[Fair Margaret by H. Rider Haggard]@TWC D-Link book
Fair Margaret

CHAPTER VI
7/15

Castell noted it and was afraid, he knew not of what.
Peter, entering the room by another door, clad only in his grey clothes, for he would not put on gay garments for the Spaniard, noted it also, and with the quick instinct of love knew this magnificent foreigner for a rival and an enemy.

But he was not afraid, only jealous and angry.
Indeed, nothing would have pleased him better then than that the Spaniard should have struck him in the face, so that within five minutes it might be shown which of them was the better man.

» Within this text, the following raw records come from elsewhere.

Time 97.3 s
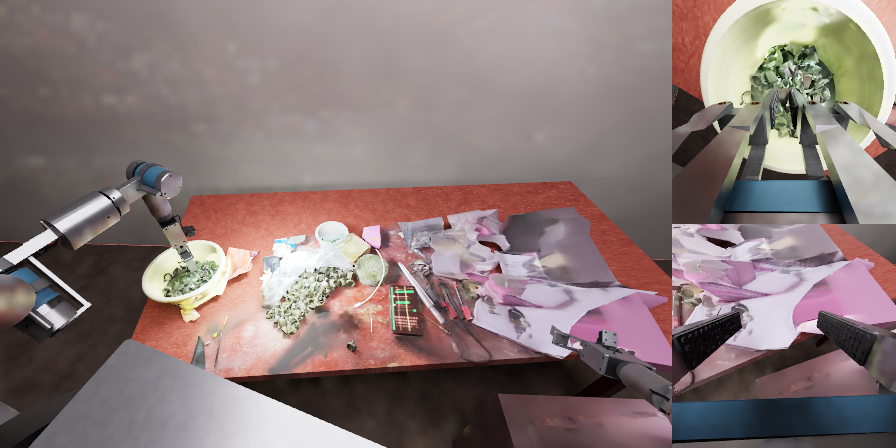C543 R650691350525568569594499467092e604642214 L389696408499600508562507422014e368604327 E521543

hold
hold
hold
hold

It must come to this, he felt, and very glad would he have been if it could come at the beginning and not at the end, so that one or the other of them might be saved much trouble.

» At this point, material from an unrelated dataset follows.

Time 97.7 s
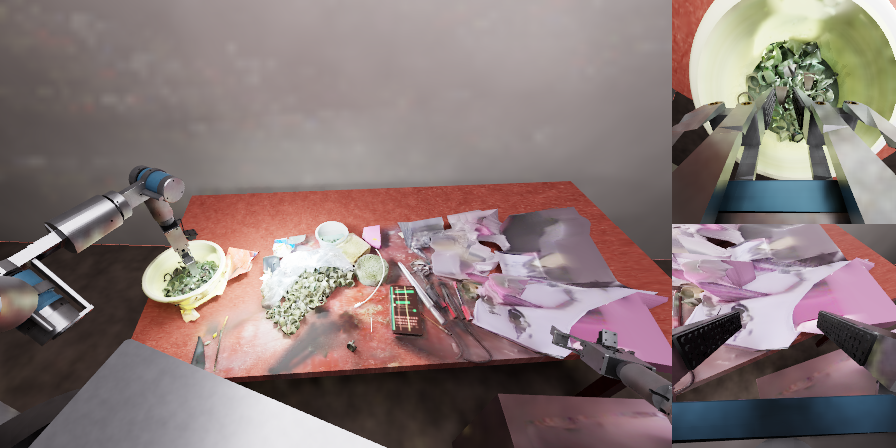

Then he remembered that he had promised to say or show nothing of how things stood between him and Margaret, and, coming forward, he greeted d'Aguilar quietly but coldly, telling him that his horses had been stabled, and his retinue accommodated.
The Spaniard thanked him very heartily, and they passed in to supper.

It was a strange meal for all four of them, yet outwardly pleasant enough.
Forgetting his cares, Castell drank gaily, and began to talk of the many changes which he had seen in his life, and of the rise and fall of kings.